Top places the world's students want to live, work
19% say they would prefer to work in U.S. post-graduation
The United States' economic ills and sputtering employment landscape have done little to dampen college students' enthusiasm about living and working in the country.
In a survey of 4,341 students across the globe, 19 percent of respondents said they would prefer to work in the U.S. post-graduation over any other country, according to Universum, a recruiting, branding and research firm.
"It's still the dream to come to the United States, where there will be unlimited opportunities," said Melissa Murray Bailey, president of Universum Americas.
Students gave a variety of reasons for wanting to make the U.S. their home if offered a job there.
"I feel great affection for the country and I see great opportunities for growth," said one student. Meanwhile another noted, "It's the biggest economy on the planet and home of the biggest enterprises as well."
Other English-speaking nations were among the most popular destinations. The United Kingdom came in second, with 12 percent of the vote, followed by Australia, with 8 percent, and Canada at 6 percent. Germany, also at 6 percent, was the top non-English destination, followed by France, Switzerland, Sweden, Japan, and Spain.
Bailey attributed the dominance of English-speaking nations to almost-universal use of the language. "No matter where they're from, most students have had to learn English," she said.
Among cities, New York topped Universum's list, with 15 percent of students saying they would want to relocate to the city if offered a job there. London, came in second with 11 percent, and San Francisco, Paris and Sydney all tied for third with 4 percent each. Others in the top 10 were Berlin, Stockholm, Hong Kong, Los Angeles and Singapore.
The job prospects in most of these markets have not been very robust, but many students still thought opportunities were available in their field. Business students, for example, cited finance jobs as a reason to find New York and London attractive. IT majors named San Francisco because of all the software and dot-com companies based in the area.
But there were a litany of other reasons students were drawn to these cities.
New York's diversity, for example, makes the city a magnet. "(Students) know the city is not homogenous," said Bailey. "They think, 'In New York, even if I'm different, there will be a lot of people like me.'"

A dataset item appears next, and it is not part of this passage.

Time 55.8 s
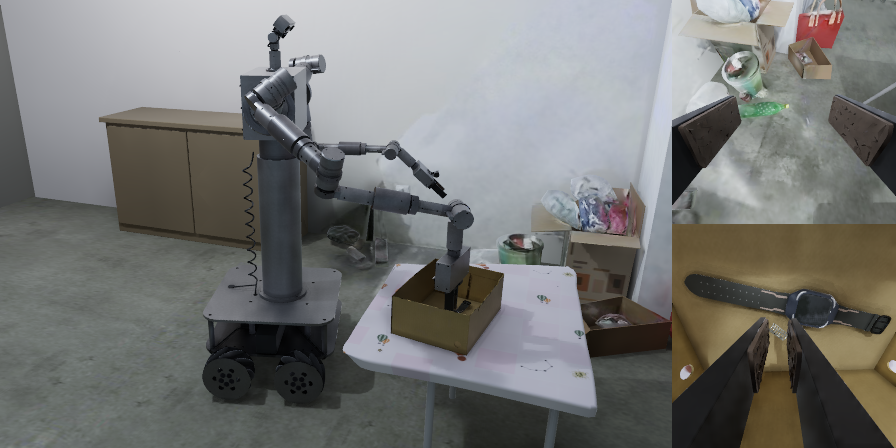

Students also cited New York's culture, opportunities to network, and entertainment venues. Most students, though, focused on career advancement.
"This city has more publishing houses than any other place in the world," said one pragmatic English major.
London devotees mentioned its "awesome culture" and its history. They also noted its close proximity to Europe for travel.
Those who preferred Sydney talked more about lifestyle: They liked the idea of living right near the beach.
For Paris lovers, the city's beauty is the biggest draw.
While some students just wanted to stay close to home, a vast majority were willing to pack up and go. The survey revealed that 95 percent would either absolutely or possibly be willing to work abroad.
About a quarter of the students surveyed were from the U.S., who generally displayed less desire to live abroad, said Bailey. Meanwhile, foreign students regard a stint overseas as a "rite of passage," she said.
Besides New York, San Francisco and Los Angeles, the other top 10 U.S. cities students said they would like to move to included Chicago, Boston, Washington, Seattle, San Diego, Atlanta, and Denver.
Universum surveyed the students between October 2012 and January 2013. Their average age was 23.7 years and their most common fields of study were business (32 percent), engineering (20 percent), humanities (17 percent) and natural sciences (12 percent).